One column called 'activity', which has numbers from 1 - 12. I added a new empty column called 'label'

The column 'label' needs to be filled with 0 or 1, based on the values of the column 'activity'

So if activity is 1, 2, 3, 6, 7, 8 label will be 0, otherwise it will be 1

Here is what I am currently doing:

df = pd.read_csv('data.csv')
df['label'] = ''
for index, row in df.iterrows():
    if (row['activity'] == 1 or row['activity'] == 2 or row['activity'] == 3 or row['activity'] == 6 row['activity'] == 7 or row['activity'] == 8):
        df.loc[index, 'label'] == 0
    else:
        df.loc[index, 'label'] == 1
df.to_cvs('data.csv', index = False)

This is very inefficient, and takes too long to run.
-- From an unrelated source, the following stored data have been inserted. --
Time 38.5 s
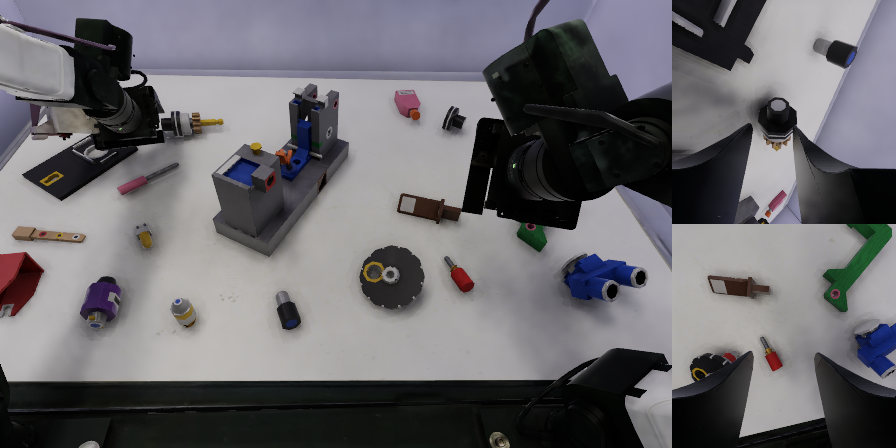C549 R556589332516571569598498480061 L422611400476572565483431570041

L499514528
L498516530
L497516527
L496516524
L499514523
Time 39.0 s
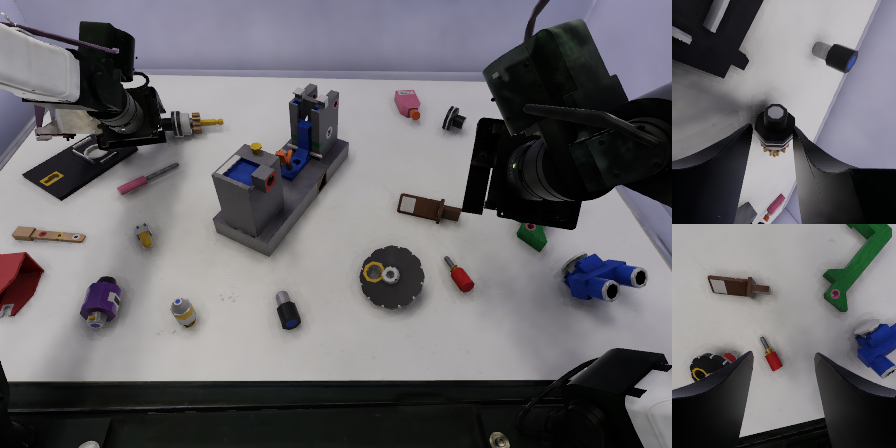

Is there any optimizations? Possible use of numpy arrays? And any way to make the code cleaner?

CodePudding user response：

Use numpy.where with Series.isin:

df['label'] = np.where(df['activity'].isin([1, 2, 3, 6, 7, 8]), 0, 1)

Or True, False mapping to 0, 1 by inverting mask:

df['label'] = (~df['activity'].isin([1, 2, 3, 6, 7, 8])).astype(int)